As offerings have grown in size and number, the market has built a solid investor base as well. Offerings from SoFi in particular have proven appealing to institutional investors, including large insurance companies like Zurich Insurance Group Ltd. and Chubb Ltd., as well as asset managers like Jeffrey Gundlach’s DoubleLine Capital that have been active buyers of personal and student loan-backed ABS. We view this as a positive indicator for future growth since these investors have likely conducted a significant amount of due diligence on the platforms and their offerings, making them more likely to purchase new securities in the future. SoFi has served as a prime example of how steady issuance appeals to large investors looking for on-the-run offerings for valuation and liquidity purposes. As investor interest has increased, rating agencies have taken note of the space, with S&P Global Ratings, Moody’s, Fitch Ratings, Kroll Bond Rating Agency and DBRS all rating issues backed by loans from digital lenders.

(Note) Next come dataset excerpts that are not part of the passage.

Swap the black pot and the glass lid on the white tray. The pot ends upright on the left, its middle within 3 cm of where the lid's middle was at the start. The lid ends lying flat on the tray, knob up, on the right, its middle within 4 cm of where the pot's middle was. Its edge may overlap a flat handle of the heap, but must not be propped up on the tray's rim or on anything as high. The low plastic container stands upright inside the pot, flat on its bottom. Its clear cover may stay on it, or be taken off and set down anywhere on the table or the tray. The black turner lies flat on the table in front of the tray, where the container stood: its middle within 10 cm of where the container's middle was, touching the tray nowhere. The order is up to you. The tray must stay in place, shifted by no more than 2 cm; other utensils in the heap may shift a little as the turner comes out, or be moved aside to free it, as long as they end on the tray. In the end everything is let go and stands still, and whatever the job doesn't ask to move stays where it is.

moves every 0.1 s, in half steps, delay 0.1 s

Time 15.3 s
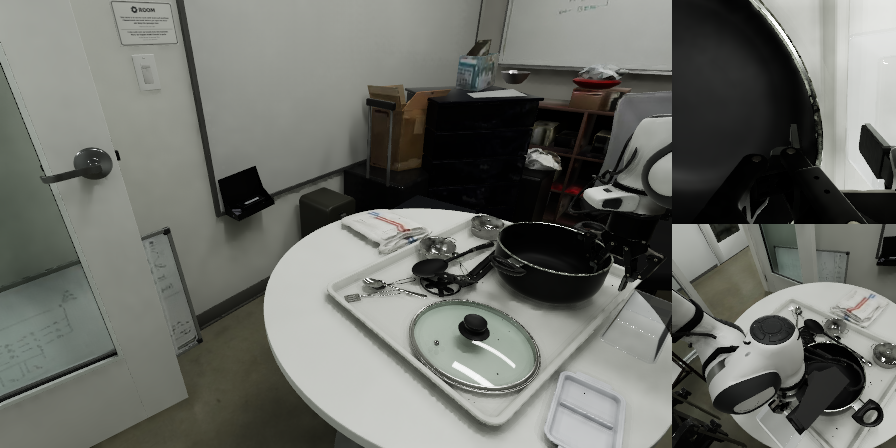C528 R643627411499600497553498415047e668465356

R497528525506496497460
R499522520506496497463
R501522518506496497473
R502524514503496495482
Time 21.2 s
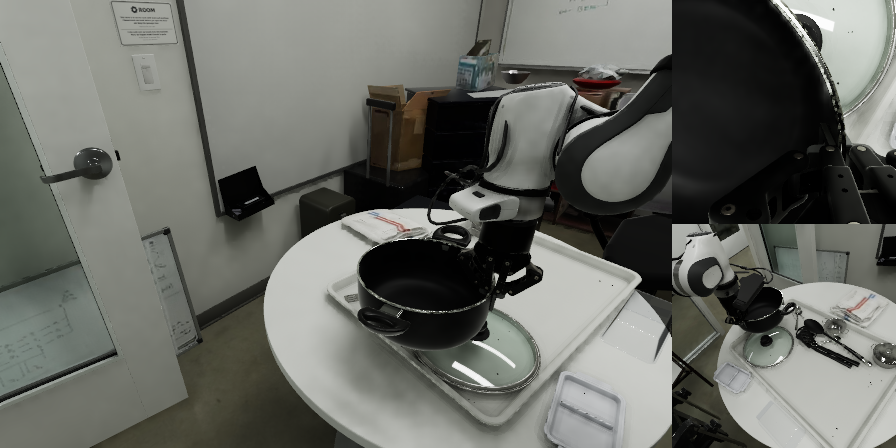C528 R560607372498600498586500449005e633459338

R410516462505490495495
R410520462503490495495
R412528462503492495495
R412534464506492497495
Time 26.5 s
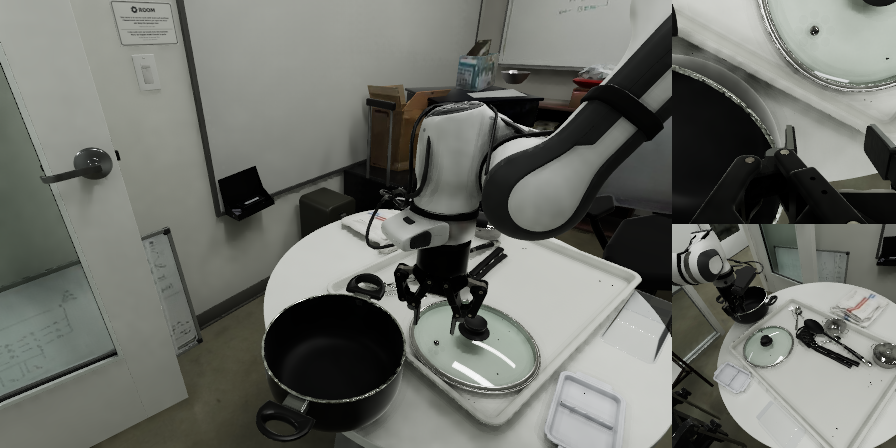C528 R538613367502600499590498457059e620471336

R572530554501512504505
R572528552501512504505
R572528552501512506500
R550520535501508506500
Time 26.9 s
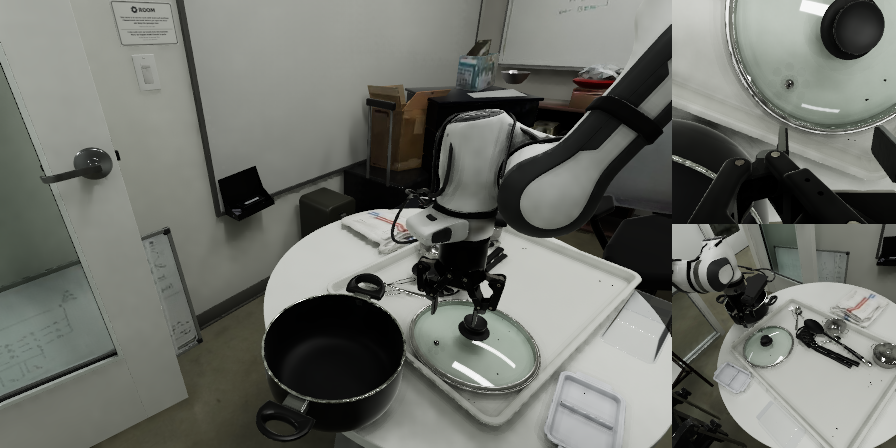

While it appears that 2017 will see smooth sailing, the market could face potential headwinds. A credit event, such as a large default affecting a seasoned ABS issuance, or a ratings downgrade could push investors to the sidelines. As interest rates rise, investors may also demand higher yields, making new offerings economically unappealing to originators. While the majority of ABS have performed within the limits established at the time of the offering, it remains to be seen how loans in the industry perform in an adverse economic environment. In the event of a market downturn, we would likely see the disappearance of marketplace loan-backed offerings as third-party purchasers exit the space. Direct and hybrid lenders would still need capital to continue operations, and yield spreads would widen on new offerings.